Search code examples
mysqldatabaseoracle-databaseentity-attribute-value

Designing a database : Which is the better approach?


I am designing a database and am wondering which approach should I use. I am going to describe the database I intend to design and the possible approaches that I can use to store the data in the tables.

Please recommend which approach I should use and why?

About the data:

A) I have seven attributes that need to be taken care of. These are just examples and not the actual ones I intend to store. Let me call them:

1)Name

2)DOB (Modified..I had earlier put in age here..)

3)Gender

4)Marital Status

5)Salary

6)Mother Tongue

7)Father's Name

B) There will be a minimum of 10000 rows in the table and they can go up from there in the long term

C) The number of attributes can change over the period of time. That is, new attributes can be added to the existing dataset. No attributes will ever be removed.

Approach 1

Create a table with 7 attributes and store the data as it is. Added new columns if and when new attributed need to be added.

  • Pro: Easier to read the data and information is well organized

  • Con: There can be a lot of null values in certain rows for certain attributes for which values are unknown.

Approach 2

Create a table with 3 attributes. Let them be called :

1) Attr_Name : Stores the attribute name . eg name,age,gender ..etc

2) Attr_Value :Stores value for the above attribute, eg : Tom, 25, Male

3) Unique ID : Uniquely identifies the Name, Value pair in the database. eg. SSN

So, in approach 2, in case new attributes need to be added for certain rows, we can just add them to the hashmap we have created without worrying about null values.

  • Pro: Hashmap structure. Eliminates nulls.

  • Con: Data is not easy to read. Information cannot be easily grasped.

C) The Question

Which is the better approach.?

I feel that approach 1 is the better approach. Because its not too tough to handle null values and data is well organized and its easy to grasp this king of data. Please suggest which approach I should use and why?

Thanks!


Solution

  • Your second option is one of teh worst design mistakes you can make. This should only be done when you have hundreds of attributes that change constantly and are in no way the same from object to object (such as medical lab tests). If you need to do that, then do not under any circumstances use a relational database to do it. NOSQL database handle EAV designs better by far than relational ones.

    Another problem with design 2 is that it becomes almost impossible to have good data integrity as you cannot correctly enforce FKs and data types and add contraints to the data.
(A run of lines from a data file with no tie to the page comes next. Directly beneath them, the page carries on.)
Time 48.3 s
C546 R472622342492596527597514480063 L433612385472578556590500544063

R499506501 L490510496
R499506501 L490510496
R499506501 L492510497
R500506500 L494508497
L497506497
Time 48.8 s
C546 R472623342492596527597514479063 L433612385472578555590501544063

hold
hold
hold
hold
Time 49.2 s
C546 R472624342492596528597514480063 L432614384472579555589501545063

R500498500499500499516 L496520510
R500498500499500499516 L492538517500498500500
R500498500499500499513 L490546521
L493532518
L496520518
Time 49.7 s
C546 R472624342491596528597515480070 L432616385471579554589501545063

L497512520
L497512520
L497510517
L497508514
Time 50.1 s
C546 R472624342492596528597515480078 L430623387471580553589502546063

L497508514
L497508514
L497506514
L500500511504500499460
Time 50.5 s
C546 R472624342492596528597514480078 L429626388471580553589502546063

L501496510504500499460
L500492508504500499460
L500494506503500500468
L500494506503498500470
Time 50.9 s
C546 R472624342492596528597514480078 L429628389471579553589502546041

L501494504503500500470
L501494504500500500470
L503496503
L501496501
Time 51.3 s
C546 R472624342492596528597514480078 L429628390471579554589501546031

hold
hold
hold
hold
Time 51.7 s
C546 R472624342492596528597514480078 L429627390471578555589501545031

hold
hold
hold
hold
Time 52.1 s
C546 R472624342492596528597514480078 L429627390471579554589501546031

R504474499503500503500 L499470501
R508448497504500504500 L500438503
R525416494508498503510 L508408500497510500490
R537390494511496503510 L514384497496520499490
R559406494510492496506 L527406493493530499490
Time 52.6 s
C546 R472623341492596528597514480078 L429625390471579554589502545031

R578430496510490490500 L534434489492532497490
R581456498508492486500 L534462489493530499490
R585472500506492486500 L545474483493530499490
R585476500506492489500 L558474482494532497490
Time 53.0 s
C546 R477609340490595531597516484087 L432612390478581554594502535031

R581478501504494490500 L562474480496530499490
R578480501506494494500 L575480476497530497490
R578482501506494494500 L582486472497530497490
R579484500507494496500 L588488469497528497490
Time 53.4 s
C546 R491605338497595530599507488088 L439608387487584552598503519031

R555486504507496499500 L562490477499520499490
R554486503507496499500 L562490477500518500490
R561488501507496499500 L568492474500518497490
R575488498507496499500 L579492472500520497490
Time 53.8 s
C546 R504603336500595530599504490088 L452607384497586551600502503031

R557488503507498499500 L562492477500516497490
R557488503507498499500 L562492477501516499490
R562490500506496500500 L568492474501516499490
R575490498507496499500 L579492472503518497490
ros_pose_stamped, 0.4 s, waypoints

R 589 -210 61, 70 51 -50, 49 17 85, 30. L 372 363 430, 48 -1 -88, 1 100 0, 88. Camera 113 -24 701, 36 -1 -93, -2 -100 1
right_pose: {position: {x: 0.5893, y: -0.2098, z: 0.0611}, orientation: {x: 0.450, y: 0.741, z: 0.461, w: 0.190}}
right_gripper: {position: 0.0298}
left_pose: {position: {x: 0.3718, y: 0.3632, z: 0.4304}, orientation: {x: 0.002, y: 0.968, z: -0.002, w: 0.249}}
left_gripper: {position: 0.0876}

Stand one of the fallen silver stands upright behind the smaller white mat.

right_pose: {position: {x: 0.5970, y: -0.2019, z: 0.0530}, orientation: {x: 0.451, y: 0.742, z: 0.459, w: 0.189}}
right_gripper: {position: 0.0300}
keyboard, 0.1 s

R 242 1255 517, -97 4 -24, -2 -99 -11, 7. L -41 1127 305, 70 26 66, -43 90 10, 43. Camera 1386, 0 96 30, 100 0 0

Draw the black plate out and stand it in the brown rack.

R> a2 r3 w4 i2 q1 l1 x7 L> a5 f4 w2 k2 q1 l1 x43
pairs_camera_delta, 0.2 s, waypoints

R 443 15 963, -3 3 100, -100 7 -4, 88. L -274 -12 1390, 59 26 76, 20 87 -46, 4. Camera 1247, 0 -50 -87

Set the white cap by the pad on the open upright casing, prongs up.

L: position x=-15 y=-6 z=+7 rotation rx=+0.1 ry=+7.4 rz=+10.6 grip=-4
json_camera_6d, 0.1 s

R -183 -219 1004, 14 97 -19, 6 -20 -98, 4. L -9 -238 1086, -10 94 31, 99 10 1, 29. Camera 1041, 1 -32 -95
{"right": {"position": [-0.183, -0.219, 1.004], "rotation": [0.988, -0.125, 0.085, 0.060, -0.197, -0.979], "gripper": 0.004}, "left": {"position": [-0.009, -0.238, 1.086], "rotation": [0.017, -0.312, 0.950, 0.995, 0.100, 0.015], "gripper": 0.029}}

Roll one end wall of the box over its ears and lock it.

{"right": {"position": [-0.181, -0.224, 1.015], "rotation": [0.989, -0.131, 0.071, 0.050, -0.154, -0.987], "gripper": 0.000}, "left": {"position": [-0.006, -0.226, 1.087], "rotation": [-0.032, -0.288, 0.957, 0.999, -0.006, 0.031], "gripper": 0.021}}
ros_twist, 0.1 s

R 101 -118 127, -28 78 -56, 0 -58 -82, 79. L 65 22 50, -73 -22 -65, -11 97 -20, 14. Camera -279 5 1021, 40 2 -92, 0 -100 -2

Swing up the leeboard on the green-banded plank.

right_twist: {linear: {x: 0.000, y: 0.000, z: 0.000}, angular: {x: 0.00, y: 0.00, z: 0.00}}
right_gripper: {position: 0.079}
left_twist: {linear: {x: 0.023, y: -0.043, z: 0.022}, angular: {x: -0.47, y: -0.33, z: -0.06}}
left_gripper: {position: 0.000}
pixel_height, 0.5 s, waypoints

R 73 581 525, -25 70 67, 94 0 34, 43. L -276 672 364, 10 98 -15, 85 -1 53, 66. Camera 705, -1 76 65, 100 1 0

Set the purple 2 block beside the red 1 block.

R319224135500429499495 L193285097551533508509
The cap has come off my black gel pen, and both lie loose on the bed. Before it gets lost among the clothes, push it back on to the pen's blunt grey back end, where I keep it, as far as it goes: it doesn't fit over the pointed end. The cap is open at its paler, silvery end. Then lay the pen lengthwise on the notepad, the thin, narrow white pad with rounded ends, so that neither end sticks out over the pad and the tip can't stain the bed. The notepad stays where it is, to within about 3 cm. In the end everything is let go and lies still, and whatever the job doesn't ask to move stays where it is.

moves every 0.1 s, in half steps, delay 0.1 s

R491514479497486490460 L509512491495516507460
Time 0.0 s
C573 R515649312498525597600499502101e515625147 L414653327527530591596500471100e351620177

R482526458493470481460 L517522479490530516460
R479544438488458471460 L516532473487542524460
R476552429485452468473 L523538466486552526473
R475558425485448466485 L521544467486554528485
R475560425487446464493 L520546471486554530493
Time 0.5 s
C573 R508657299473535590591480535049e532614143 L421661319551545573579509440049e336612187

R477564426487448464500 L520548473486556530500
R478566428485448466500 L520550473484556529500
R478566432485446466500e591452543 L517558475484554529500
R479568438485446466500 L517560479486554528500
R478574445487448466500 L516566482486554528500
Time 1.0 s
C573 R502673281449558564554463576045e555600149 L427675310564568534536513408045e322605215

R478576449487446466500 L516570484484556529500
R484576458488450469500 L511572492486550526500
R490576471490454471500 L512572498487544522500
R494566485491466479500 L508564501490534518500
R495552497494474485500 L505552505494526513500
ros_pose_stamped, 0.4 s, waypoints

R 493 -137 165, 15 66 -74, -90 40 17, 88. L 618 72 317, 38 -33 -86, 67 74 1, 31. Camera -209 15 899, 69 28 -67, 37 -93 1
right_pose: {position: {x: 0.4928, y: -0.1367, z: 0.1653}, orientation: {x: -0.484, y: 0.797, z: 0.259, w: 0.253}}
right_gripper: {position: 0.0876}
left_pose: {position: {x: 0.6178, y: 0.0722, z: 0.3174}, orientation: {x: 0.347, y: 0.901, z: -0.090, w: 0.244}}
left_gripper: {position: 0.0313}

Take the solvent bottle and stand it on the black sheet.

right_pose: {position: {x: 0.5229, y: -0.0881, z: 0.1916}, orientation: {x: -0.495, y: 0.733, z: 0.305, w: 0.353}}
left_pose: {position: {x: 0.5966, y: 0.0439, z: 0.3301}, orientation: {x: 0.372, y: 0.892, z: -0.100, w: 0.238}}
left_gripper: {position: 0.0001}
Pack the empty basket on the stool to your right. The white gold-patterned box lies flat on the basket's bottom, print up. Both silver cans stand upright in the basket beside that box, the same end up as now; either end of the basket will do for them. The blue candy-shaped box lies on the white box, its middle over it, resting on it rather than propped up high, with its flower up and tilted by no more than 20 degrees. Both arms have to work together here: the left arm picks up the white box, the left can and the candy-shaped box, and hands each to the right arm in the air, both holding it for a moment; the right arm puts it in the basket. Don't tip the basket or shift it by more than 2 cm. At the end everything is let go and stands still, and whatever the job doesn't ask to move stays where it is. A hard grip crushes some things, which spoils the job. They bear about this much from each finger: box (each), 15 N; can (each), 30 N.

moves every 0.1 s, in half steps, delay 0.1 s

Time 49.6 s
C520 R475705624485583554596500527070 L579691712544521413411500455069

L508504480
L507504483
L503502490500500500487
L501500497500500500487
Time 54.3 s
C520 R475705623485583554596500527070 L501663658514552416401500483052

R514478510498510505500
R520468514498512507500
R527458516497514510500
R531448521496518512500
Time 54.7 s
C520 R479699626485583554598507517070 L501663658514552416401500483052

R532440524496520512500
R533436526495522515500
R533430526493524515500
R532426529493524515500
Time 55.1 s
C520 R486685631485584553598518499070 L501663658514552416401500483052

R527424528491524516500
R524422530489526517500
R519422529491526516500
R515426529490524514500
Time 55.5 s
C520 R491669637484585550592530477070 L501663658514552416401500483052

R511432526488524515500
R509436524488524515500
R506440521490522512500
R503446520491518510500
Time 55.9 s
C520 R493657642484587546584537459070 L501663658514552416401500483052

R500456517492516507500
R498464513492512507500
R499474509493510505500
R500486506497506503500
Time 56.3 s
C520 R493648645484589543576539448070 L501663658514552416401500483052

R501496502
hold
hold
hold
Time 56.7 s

Since this stuff shoudl never be designed to happen only in the application since things other than the application often affect the data, this factor alone is enough to make your second idea foolish and foolhardy.

    The first design will perform better in general. It will be easier to write queries and it will force you to think about what needs to change when you add an attribute (this is a plus not a minus) instead of having to design to always show all attributes whether you need them or not. If you would have a lot of nulls, then add a related table rather than more columns(you can have one-to-one related tables). Usually in this case you might have something that you know only a subset of the records will have and they often fall into groupings by subject fairly naturally. For instance you might have general people related attributes (name, phone, email, address) that belong in one table. Then you might have student-related attributes that belong in a separate table and teacher-related attributes that belong in a third table. Or you might have things you need for all insurance policies and separate tables for vehicle insurance, health insurance, House insurance and life insurance.

    There is a third design possibility. If you have a set of attributes you know up front then put them in one table and have an EAV table only for attributes that cannot be determined at design time. This is the common pattern when the application wants to have the flexibility for the user to add customer specific data fields.